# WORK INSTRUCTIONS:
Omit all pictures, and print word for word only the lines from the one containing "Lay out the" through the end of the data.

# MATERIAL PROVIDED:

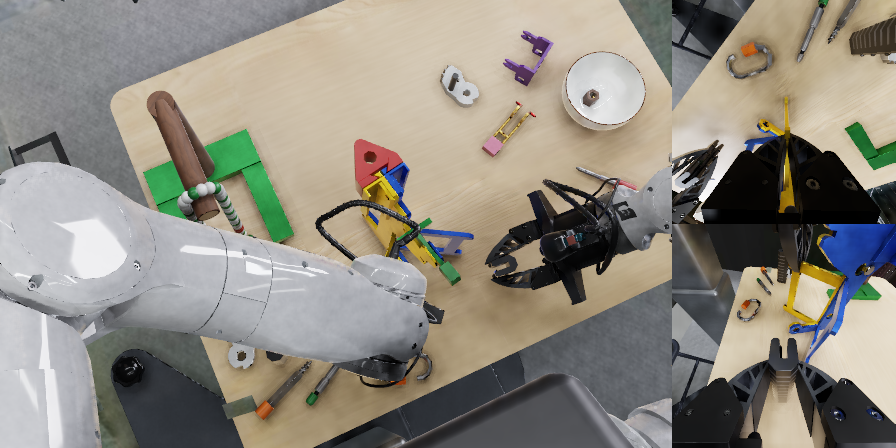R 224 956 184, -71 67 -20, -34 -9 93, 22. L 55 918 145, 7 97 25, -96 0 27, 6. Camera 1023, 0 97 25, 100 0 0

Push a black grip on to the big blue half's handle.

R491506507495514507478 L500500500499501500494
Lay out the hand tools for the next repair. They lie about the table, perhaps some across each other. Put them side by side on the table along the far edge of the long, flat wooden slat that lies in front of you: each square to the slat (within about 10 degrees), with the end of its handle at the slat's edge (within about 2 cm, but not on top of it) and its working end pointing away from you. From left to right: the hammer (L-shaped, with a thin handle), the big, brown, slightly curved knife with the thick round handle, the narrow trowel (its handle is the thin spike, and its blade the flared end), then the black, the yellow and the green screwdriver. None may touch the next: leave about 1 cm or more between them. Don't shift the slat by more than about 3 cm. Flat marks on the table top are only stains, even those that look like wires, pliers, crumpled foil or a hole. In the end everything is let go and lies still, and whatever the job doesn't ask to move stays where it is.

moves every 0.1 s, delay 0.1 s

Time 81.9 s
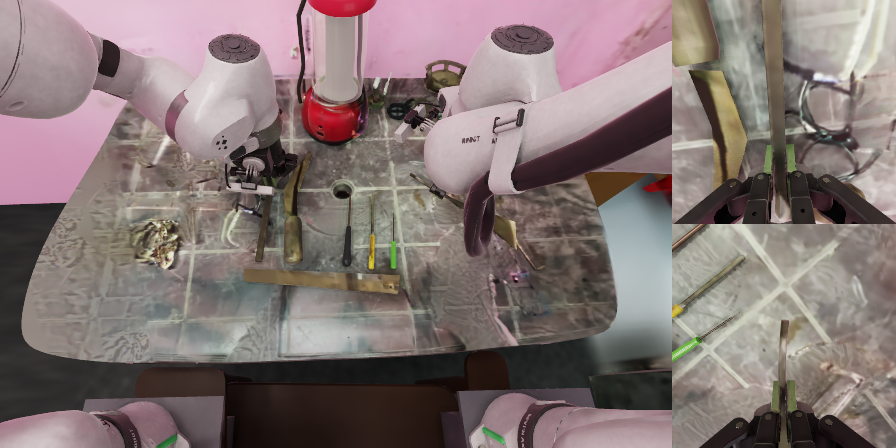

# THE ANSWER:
Lay out the hand tools for the next repair. They lie about the table, perhaps some across each other. Put them side by side on the table along the far edge of the long, flat wooden slat that lies in front of you: each square to the slat (within about 10 degrees), with the end of its handle at the slat's edge (within about 2 cm, but not on top of it) and its working end pointing away from you. From left to right: the hammer (L-shaped, with a thin handle), the big, brown, slightly curved knife with the thick round handle, the narrow trowel (its handle is the thin spike, and its blade the flared end), then the black, the yellow and the green screwdriver. None may touch the next: leave about 1 cm or more between them. Don't shift the slat by more than about 3 cm. Flat marks on the table top are only stains, even those that look like wires, pliers, crumpled foil or a hole. In the end everything is let go and lies still, and whatever the job doesn't ask to move stays where it is.

moves every 0.1 s, delay 0.1 s

Time 81.9 s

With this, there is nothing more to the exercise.